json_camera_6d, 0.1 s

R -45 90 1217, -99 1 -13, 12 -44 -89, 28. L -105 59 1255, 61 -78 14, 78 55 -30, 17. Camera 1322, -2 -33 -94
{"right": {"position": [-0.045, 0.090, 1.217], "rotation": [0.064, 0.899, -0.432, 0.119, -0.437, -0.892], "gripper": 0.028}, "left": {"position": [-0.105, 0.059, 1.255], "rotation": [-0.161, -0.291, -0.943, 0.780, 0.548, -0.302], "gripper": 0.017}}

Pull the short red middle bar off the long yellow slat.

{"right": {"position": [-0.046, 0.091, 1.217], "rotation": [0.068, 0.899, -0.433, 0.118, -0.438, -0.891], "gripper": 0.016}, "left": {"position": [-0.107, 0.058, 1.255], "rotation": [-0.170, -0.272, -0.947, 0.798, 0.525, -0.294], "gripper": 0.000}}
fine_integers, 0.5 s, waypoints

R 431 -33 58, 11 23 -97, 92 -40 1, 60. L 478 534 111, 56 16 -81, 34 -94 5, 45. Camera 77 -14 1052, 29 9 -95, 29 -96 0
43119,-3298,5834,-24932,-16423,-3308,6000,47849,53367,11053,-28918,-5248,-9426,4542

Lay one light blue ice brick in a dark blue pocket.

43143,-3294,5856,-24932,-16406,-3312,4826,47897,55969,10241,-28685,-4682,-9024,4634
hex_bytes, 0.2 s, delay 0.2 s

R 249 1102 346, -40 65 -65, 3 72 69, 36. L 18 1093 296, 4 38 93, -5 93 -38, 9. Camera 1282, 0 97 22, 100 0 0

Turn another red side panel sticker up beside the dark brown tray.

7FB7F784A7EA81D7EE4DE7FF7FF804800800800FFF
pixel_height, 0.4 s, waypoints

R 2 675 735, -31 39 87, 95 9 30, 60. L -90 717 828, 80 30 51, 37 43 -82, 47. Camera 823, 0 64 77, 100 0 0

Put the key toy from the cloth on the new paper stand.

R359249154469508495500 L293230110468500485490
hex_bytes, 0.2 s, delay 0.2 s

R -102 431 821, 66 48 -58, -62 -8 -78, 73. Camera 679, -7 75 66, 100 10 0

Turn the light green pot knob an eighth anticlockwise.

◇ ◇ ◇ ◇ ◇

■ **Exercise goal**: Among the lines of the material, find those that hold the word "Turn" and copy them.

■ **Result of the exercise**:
Turn another red side panel sticker up beside the dark brown tray.
Turn the light green pot knob an eighth anticlockwise.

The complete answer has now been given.